Vogelkenmerken
Biologie / / July 04, 2021
Vogels zijn dieren die zijn gecatalogiseerd in een subtak van het animalia-koninkrijk. Ze maken deel uit van gewervelde dieren, maar geen zoogdieren, de belangrijkste kenmerken: Ze hebben gevederde vleugels en benen die zijn aangepast om de takken te grijpen, in verhouding tot de benen zijn er variaties, zoals de benen van adelaars die waren aangepast aan de jacht, die van de zwemvliezen, die zijn gemaakt om zichzelf voort te stuwen in het water en die van grote vogels zoals de struisvogel die is aangepast om hun grote gewicht te dragen en groot te lopen afstanden.
Het oudste gevonden spoor van een vogel als zodanig, daterend van ongeveer 150.000.000 jaar, heette Arqueopterix lithographica (oude in steen gehouwen vleugel).
Dit fossiel werd beschouwd als de schakel tussen het vliegende reptiel en de vogels die we tegenwoordig kennen.
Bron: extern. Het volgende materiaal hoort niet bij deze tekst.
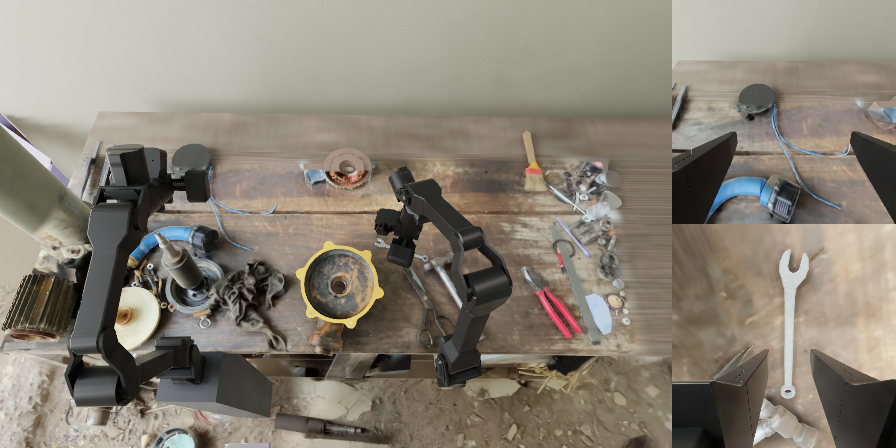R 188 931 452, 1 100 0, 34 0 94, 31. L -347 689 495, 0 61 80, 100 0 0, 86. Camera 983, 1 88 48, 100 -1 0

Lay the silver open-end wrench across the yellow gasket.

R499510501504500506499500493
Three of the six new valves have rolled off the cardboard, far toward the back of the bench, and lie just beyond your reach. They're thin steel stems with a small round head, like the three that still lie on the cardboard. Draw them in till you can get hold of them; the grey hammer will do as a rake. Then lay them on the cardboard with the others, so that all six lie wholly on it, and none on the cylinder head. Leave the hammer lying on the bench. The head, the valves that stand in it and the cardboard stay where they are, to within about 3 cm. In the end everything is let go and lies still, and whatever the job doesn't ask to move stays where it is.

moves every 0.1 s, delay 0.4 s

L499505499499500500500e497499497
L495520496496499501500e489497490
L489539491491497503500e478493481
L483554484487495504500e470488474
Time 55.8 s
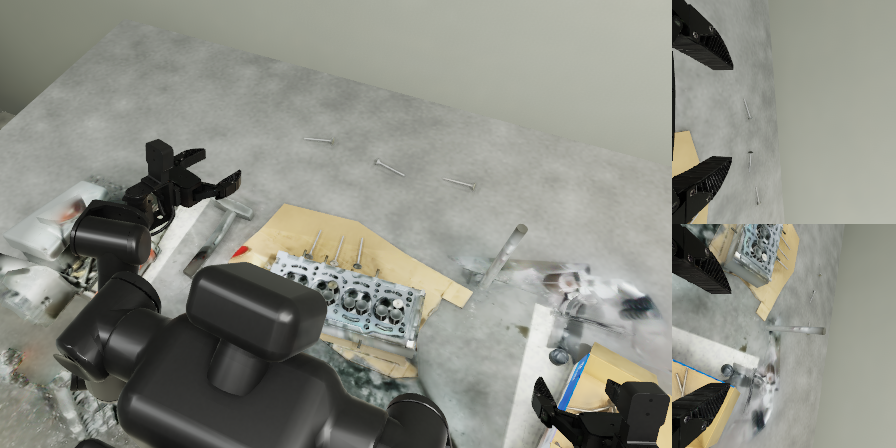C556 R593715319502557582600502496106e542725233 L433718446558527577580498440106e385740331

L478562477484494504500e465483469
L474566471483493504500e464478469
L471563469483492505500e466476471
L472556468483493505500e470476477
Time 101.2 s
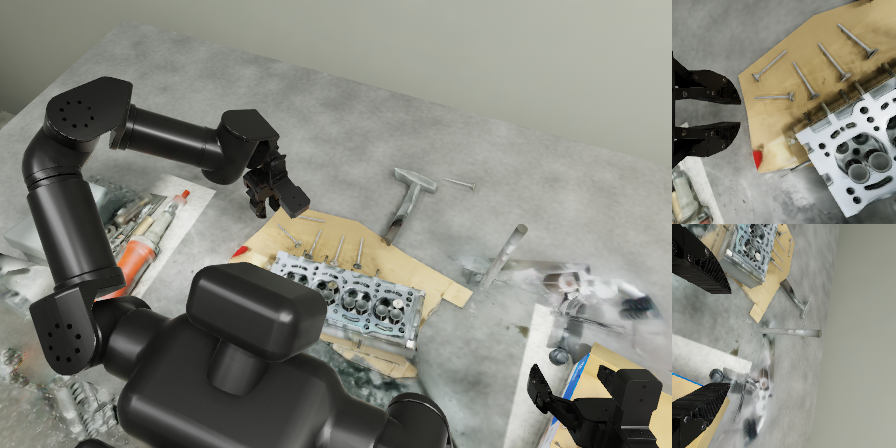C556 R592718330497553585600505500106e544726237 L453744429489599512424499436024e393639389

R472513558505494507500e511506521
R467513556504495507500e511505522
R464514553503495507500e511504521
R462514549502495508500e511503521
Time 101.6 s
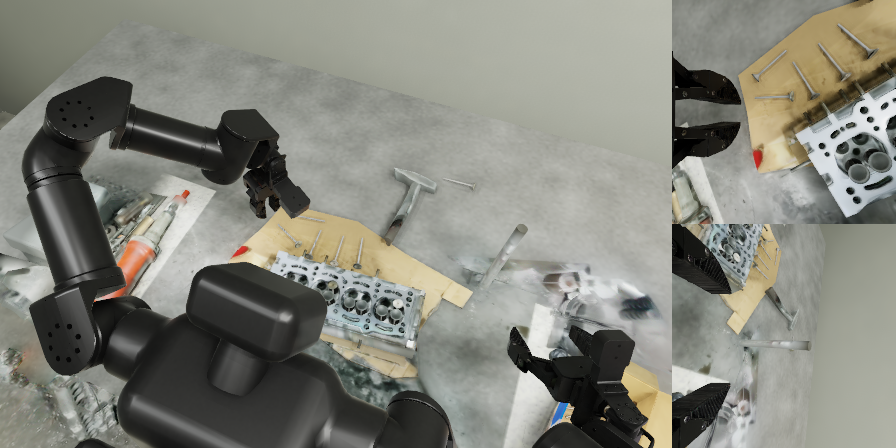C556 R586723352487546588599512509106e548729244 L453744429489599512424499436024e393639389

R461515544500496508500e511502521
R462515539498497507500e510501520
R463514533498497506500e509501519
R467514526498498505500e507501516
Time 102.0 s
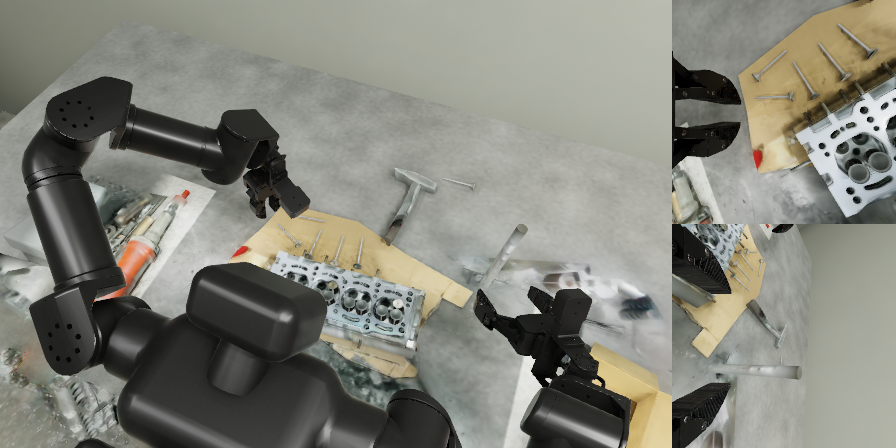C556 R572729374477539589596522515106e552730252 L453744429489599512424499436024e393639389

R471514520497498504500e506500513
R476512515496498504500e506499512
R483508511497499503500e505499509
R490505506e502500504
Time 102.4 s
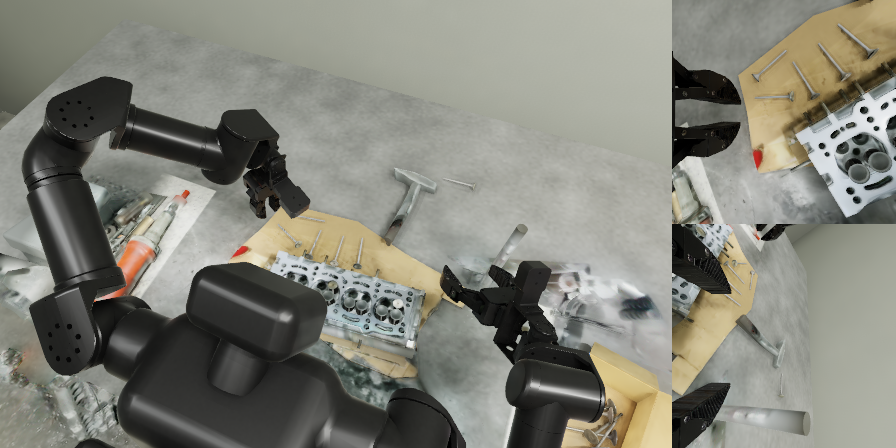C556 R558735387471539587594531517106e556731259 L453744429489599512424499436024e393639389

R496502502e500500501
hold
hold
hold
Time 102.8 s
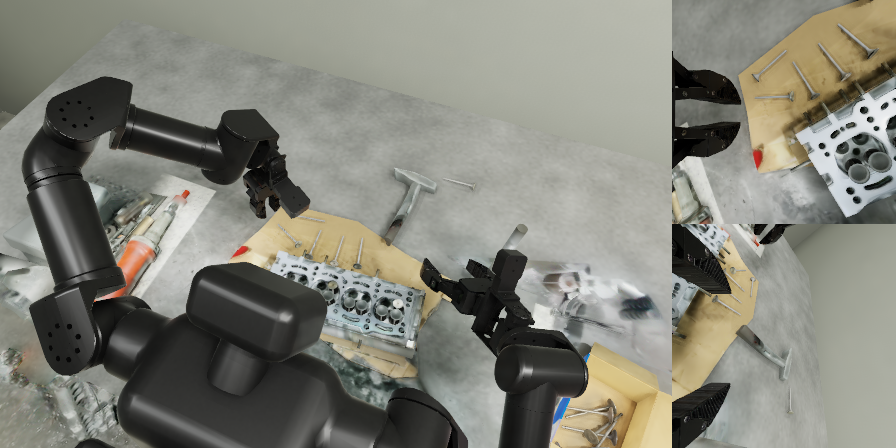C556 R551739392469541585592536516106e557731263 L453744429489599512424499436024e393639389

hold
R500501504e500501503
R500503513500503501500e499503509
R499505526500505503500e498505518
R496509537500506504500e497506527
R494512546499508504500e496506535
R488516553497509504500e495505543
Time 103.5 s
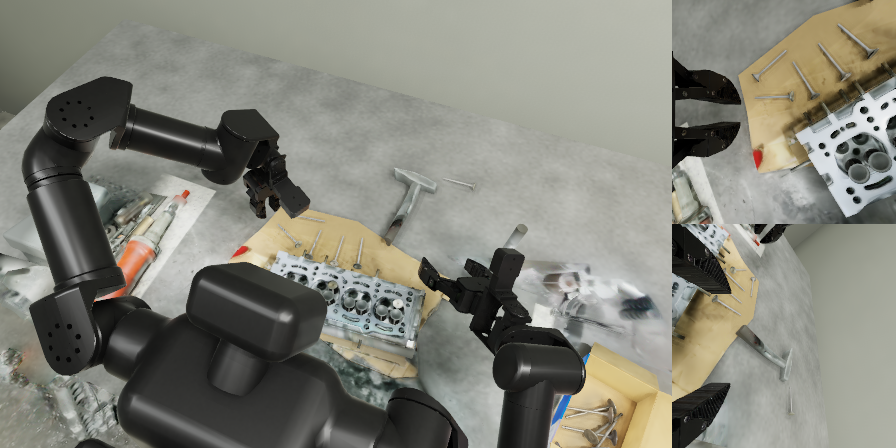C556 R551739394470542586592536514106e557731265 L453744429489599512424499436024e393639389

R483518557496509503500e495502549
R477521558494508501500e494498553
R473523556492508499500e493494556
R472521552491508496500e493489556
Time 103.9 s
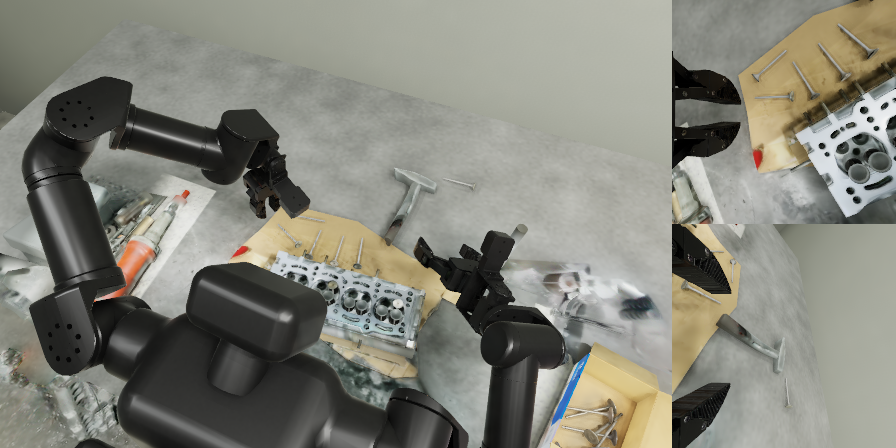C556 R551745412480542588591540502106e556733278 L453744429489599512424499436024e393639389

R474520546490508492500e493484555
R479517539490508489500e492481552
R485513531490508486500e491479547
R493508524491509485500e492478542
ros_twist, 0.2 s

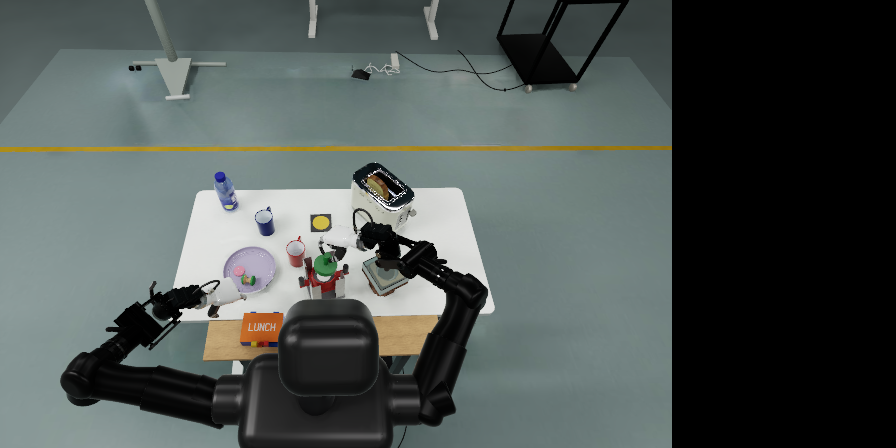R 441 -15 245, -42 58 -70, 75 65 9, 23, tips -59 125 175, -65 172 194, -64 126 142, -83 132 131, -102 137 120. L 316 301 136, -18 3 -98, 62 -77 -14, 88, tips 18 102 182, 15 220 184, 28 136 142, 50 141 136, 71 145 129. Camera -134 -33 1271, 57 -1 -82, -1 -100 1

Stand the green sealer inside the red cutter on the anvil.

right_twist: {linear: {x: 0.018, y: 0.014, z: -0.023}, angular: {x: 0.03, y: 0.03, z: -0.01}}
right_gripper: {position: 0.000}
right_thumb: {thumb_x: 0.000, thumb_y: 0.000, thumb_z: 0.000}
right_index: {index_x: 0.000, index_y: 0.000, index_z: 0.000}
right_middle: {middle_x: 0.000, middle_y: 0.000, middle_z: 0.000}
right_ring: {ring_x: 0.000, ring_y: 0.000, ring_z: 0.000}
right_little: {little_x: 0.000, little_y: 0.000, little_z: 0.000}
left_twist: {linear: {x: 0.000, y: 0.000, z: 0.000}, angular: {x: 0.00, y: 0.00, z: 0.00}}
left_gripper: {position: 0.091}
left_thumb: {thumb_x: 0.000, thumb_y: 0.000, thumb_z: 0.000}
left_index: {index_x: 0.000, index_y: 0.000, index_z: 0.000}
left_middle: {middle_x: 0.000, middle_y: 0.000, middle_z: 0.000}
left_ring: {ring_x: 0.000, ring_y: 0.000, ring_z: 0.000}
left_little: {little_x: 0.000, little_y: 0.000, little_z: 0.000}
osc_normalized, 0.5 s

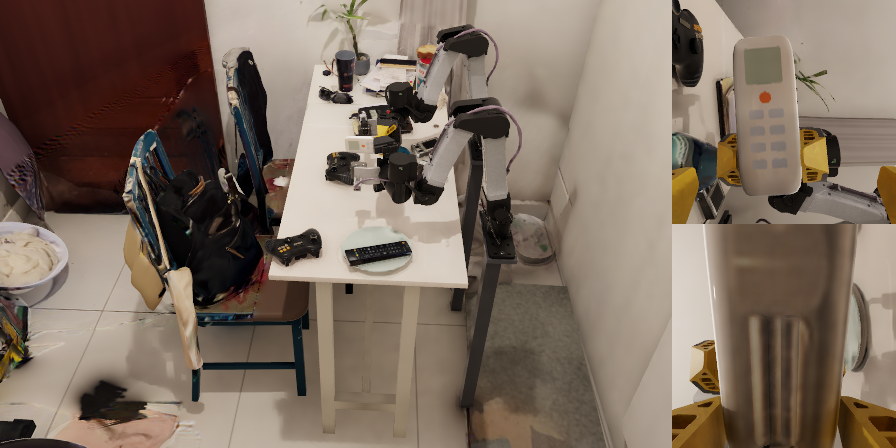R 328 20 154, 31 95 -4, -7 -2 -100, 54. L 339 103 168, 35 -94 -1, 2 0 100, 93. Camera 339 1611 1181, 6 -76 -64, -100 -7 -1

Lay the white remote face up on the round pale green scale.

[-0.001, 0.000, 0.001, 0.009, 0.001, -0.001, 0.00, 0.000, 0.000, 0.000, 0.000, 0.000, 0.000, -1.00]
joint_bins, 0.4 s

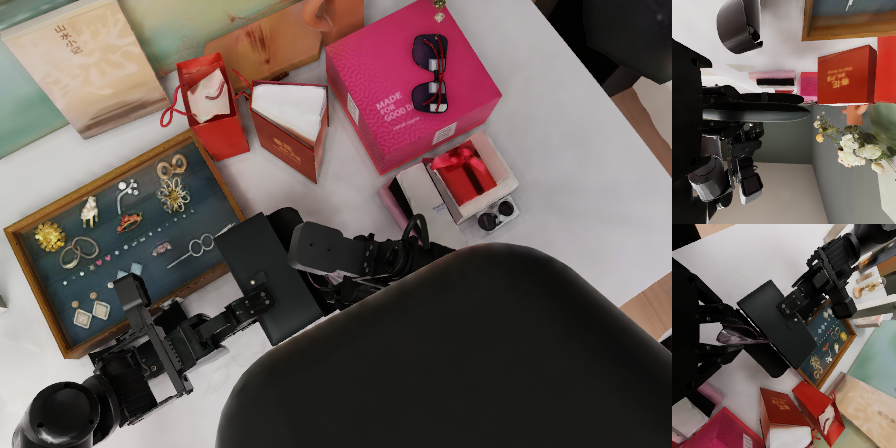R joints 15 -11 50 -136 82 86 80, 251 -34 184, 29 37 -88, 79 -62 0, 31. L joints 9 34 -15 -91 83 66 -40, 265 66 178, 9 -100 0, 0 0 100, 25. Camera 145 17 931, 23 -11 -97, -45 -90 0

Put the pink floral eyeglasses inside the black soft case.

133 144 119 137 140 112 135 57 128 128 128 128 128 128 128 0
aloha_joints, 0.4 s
Momenteel zijn de vogels opnieuw ingedeeld op basis van enkele van hun kwaliteiten:
- Paleognathae (het zijn die grote loopvogels)
- Neognathae (zij zijn de gallonserae zoals eenden, ganzen en zwanen) en
- Gallifomes (hanen, kalkoenen, fazanten, kwartels enz.).
Aspecten en kenmerken van vogels:
Bij vogels hebben we als onderscheidend kenmerk dat ze veren hebben; Dit ongeacht of ze vliegen, landvogels of watervogels zijn. Hun dieet is zeer gevarieerd.
De belangrijkste kenmerken zijn:
- Heb piek
- veren hebben
- Twee poten aangepast aan hun respectievelijke omgeving
- Twee vleugels, in armpositie, die goed zijn aangepast om te vliegen.
Vogels hebben de eigenschap dat ze holle en speciaal geharde botten hebben, aangepast om hun lichaam lichter te maken en daarom kunnen ze vliegen.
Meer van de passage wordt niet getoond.